Santiago de Chile, 10 de julio (Redacción Medios Digitales) - La Comisión Económica para América Latina y el Caribe (Cepal) ha emitido un informe que revela cómo la guerra en Oriente Medio está afectando a la región de manera desigual, aunque en términos generales, Latinoamérica presenta una situación relativamente más favorable en comparación con otras partes del mundo. Este análisis destaca la interdependencia económica global y cómo los efectos de conflictos pueden propagarse rápidamente entre naciones y continentes.
El secretario ejecutivo de Cepal, José Manuel Salazar-Xirinachs, enfatizó que el conflicto actual resalta la vulnerabilidad de la economía mundial ante las crisis. El aumento en los precios de los combustibles, consecuencia directa de la guerra, tiene un impacto significativo en el poder adquisitivo de los hogares latinoamericanos. Este efecto se manifiesta tanto de forma directa, al encarecer el costo de vida debido a su peso en la canasta básica, como de manera indirecta, al elevar los costos de transporte y distribución de otros productos.
En este contexto, los precios de los fertilizantes también se han visto afectados, ya que una gran parte de su producción proviene de la región del Golfo Pérsico, que se encuentra en el epicentro del conflicto. La dependencia de estos insumos hace que la agricultura y otros sectores productivos enfrenten un panorama incierto, lo que podría repercutir en la seguridad alimentaria de algunos países.
Con respecto a la balanza comercial, Cepal señala que los siete países de la región que son exportadores netos de hidrocarburos podrían experimentar mejoras en sus cuentas fiscales. Sin embargo, la realidad es distinta para la mayoría de los países importadores, que se verán perjudicados por el incremento de los precios de los combustibles. Según el informe, en un escenario donde el precio del petróleo se mantenga un 25% por encima de los niveles de 2025, se anticipa un impacto levemente positivo en la balanza comercial regional, con un incremento del 0,05% del PIB para 2026 en América Latina y del 0,13% en América del Sur.

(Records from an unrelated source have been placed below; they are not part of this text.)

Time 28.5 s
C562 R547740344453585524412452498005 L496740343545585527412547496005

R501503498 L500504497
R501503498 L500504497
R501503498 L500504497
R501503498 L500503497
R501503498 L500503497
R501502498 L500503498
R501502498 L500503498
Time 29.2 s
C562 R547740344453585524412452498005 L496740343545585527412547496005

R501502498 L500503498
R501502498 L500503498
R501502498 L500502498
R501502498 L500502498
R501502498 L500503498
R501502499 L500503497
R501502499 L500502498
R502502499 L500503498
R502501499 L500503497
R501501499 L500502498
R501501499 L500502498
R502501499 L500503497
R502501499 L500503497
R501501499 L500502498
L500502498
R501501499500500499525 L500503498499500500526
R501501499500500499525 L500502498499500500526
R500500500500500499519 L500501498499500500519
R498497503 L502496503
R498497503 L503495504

A pesar de estas proyecciones, el informe también destaca que los países del Caribe no exportadores de hidrocarburos y aquellas naciones de Centroamérica, Haití y la República Dominicana enfrentarán un efecto negativo, con disminuciones esperadas del 0,5% y 0,9% respectivamente. Esta disparidad pone de relieve la necesidad de estrategias diferenciadas en la región para mitigar los efectos de estos choques externos.
Ante el aumento en los precios de los combustibles, algunos gobiernos latinoamericanos han optado por implementar políticas fiscales que buscan amortiguar el impacto sobre el poder adquisitivo de sus ciudadanos, como la reducción de impuestos. Sin embargo, estas medidas han llevado a un deterioro en las cuentas fiscales de dichos países, creando un dilema entre proteger a la población y mantener la estabilidad económica.
En países que son exportadores netos de energía, el aumento de los ingresos fiscales podría actuar como un amortiguador ante esta situación, pero en los importadores netos, el incremento de gastos sin un aumento proporcional en los ingresos podría agravar la situación fiscal. En este sentido, la Cepal advierte que, independientemente de cómo evolucionen los precios de los combustibles y las negociaciones de paz, se espera que el promedio de precios en 2026 sea al menos un 25% superior al de 2025.
Finalmente, la Cepal ha revisado a la baja su previsión de crecimiento del PIB regional para 2026, ajustando la cifra del 2,3% que se había proyectado en diciembre a un 2,2%. Además, se estima que la inflación alcanzará un 3% en el mismo período. Este ajuste refleja las tensiones económicas que enfrenta la región y la necesidad de una respuesta coordinada para enfrentar los desafíos que se avecinan.